Thursday, September 08, 2005

Katrina and the Waves

No, this is not a nostalgia piece about 1980’s one-hit wonder bands. Rather, this posting represents my first dip back into the political realm, after a summer of book reviews and travel postings. I will make this quick.

If anyone is wondering about the difference between Democrats and Republicans, one need only look at the mismanagement of the Katrina disaster by Louisiana state and local politicians and compare with (a) Guiliani/Pataki after 9/11; and (b) Haley Barbour in Mississippi. Who would you rather be in charge of the first response if your community were devastated?

In New Orleans, the corrupt mayor did not even use the plan that had been developed and tested for the specific scenario that unfolded. Hundreds of city school buses were moved to the lowest lying area of the city, and were never used to evacuate people as called for in the plan. Those buses are under water now. Even though in previous hurricane, when 10,000 people were evacuated to the Superdome and security problems resulted, the mayor did nothing this time around to provide security there.

On Saturday, the President had to demand that the incompetent Democrat governor to order an evacuation. She did not ask for the National Guard and federal troops until after the storm, even though Bush had given her the authority to do so two days before the hurricane. The mayor did not even contact the National Hurricane Center when Katrina was bearing down on his city. To this day, the governor and the mayor are in a public dispute over whether to force people out of their homes. That probably won’t do much to instill confidence among their constituents.

Hillary Clinton, of course, is saying that FEMA should be taken out of the Department of Homeland Security. Never mind that Hillary voted to have FEMA a part of the Department in the first place! The Department itself was Joe Lieberman’s pet project. Bush agreed to create it in the spirit of bipartisanship, even though he opposed the concept from the beginning. So it’s Bush’s fault that FEMA is less effective as part of Homeland than it was when it was an independent agency?

As for the President, he should have returned from vacation a day earlier, if for no other reason than to avoid the bad PR. Does Bush want to make Michael Moore’s job easier?

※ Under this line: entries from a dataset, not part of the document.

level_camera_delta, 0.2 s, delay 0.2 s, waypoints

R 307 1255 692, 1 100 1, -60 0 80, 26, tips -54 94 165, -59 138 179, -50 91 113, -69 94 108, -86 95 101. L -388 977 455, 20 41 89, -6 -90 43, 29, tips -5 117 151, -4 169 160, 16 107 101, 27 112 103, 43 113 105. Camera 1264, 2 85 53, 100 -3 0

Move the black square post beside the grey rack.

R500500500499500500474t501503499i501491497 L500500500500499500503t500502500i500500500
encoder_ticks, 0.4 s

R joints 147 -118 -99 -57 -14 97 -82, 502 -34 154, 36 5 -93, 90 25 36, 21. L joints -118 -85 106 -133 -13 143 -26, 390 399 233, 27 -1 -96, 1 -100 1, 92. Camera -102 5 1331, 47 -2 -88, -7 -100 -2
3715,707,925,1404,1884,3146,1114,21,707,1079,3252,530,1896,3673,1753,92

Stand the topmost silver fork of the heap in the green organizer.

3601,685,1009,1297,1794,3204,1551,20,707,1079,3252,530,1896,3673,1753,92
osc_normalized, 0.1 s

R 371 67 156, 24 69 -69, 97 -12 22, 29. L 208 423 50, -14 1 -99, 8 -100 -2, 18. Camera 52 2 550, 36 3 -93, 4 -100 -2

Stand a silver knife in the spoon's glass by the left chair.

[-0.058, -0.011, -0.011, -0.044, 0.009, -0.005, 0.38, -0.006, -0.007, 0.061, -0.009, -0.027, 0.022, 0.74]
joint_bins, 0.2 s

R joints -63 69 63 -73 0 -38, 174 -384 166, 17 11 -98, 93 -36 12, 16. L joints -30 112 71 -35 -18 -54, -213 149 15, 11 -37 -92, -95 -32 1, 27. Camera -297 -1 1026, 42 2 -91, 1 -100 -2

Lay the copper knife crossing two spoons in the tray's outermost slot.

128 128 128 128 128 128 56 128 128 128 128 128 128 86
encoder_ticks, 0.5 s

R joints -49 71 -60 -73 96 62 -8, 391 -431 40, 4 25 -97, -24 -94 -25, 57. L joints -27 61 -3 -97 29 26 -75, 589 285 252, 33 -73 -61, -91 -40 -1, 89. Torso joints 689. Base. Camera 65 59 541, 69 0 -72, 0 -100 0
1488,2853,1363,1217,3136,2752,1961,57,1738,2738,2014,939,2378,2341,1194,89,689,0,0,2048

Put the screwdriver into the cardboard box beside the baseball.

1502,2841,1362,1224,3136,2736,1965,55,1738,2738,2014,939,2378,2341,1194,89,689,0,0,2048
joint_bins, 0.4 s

The federal response was about 24 hours behind where it should have been, so Bush doesn’t get a free ride from me either. He probably should fire the heads of Homeland and FEMA and replace them with professional executives, rather than lawyers. The guy at the head of FEMA is clearly way out of his element.

As for rebuilding New Orleans, I’m not sure why we should put tens of billions of dollars and thousands of lives in the path of another hurricane. The French Quarter and other areas on relatively higher, more valuable commerical and historic land, could be walled off with bigger, stronger levees. But perhaps much of the population that lives in the most vulnerable areas should be disbursed to safer locations. Tear down the Superdome and build a new stadium in Baton Rouge. Maybe then the Saints could actually have a winning season.